The impact of globalization has been felt first in the economic spheres where the transformations have been acutely felt on jobs, the concept of the territorial nation-state and its structures of governance and thereby the nature of politics in a given nation-state, social structures like the family and other expressions of social relations, trade policies, monetary and fiscal policies, to name a few areas. The impact on employment/unemployment patterns is significant, as it is the source of potential tensions arising out of unemployment. That in turns impacts upon welfare policies. The industrialised countries have over the decades evolved a variety of safety nets to look after their unemployed during times of recession. As their industries re-locate, it is bound to create significant impacts on the welfare packages as more people become unemployed and resort to the official safety net schemes. But for how long can such a scenario be sustained in the face or rising levels of disaffection and frustration of the skilled unemployed? How would it impact on the creation of opportunities on home ground? Even in highly developed economies such as that of the USA, there is a growing debate and criticism of the fact that the successive American administrations have failed to incorporate globalization into their foreign and domestic policies, which is bound to have serious consequences in the future.

The greatest impacts are on the concept of the territorial nation-state, its governance structures and the security for its societies. What does the nation-state of boundaries and frontiers denote in the face of the reality of borderless forces of globalization? How is the visible impact in the material world transcribed in the psychological dimensions of citizenship and state loyalties and so forth? Who rules in the world of electronic transmissions that are truly universal? And in what manner are the cultural differences of societies being shaped in this process and to what end?

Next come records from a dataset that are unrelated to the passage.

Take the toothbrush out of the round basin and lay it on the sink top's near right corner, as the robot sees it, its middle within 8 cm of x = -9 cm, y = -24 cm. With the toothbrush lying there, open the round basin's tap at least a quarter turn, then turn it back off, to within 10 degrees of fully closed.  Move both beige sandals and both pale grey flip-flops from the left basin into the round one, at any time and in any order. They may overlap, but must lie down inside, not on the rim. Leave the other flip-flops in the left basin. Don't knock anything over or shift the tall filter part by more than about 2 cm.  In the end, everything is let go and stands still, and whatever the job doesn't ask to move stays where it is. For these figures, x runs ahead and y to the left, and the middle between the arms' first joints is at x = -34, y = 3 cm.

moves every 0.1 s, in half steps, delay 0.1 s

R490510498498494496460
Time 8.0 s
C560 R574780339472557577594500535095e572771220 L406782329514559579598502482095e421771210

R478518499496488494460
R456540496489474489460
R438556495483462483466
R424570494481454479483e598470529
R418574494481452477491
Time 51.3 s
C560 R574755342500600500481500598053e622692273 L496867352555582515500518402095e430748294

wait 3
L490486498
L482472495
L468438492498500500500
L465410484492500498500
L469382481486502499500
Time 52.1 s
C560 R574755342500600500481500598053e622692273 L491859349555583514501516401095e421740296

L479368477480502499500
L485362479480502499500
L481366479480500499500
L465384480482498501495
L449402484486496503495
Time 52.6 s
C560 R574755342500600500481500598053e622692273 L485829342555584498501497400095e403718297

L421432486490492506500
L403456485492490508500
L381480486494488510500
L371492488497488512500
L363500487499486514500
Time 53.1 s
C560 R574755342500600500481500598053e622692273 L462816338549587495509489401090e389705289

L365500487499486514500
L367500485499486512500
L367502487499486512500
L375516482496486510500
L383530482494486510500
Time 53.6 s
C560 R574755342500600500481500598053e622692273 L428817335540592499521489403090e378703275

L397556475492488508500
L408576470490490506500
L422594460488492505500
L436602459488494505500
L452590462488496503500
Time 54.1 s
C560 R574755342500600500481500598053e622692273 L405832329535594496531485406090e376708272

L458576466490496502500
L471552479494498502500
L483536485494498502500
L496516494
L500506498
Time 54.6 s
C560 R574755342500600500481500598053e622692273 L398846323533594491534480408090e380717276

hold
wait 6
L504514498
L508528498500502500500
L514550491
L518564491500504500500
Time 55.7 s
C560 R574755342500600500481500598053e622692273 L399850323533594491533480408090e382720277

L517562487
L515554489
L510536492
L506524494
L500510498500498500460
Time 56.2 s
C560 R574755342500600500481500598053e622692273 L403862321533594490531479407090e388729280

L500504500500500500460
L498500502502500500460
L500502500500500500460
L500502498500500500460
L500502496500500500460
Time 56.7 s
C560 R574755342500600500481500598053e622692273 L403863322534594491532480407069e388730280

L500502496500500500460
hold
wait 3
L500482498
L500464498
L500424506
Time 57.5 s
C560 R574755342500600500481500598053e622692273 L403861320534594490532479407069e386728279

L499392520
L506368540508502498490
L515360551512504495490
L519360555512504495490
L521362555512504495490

The process of globalization has given rise to threat perceptions of all sorts, for the simple reason that thus far individuals have perceived their identities as linked with territories they inhabit, which have borders. At another level, rule of law as perceived at the level of individuals and within the communities they inhabit is seen to be the exercise of their collective authority entrusted and exercised through the state apparatus they create for their well-being. When the state’s authority erodes it gives rise to threat perception since it leads to lawlessness. Law and order within a state exists around the focal point of authority with the necessary power and structures to control its antithesis – lawlessness and forces of disorder. Systems of governance under which one life provide the initial perception and perceived context of security or insecurity. The horrors of Hiroshima would not evoke the same threat perceptions or feelings of fear in a society facing the immediate threats posed to their lives by a mad sadist let loose in their community, or by political violence of rival parties amongst them, or by heinous crimes committed by terrorists gangs within them who use their fellow beings as pawns for their own nefarious ends. The erosion of state authority perceived or actual would generate an environment of uncertainty, in which all sorts of anti-social behaviour can take root and be nurtured into formidable challenges. The danger is that like benefits and advantages, the forces of evil can also benefit from the trends in globalization.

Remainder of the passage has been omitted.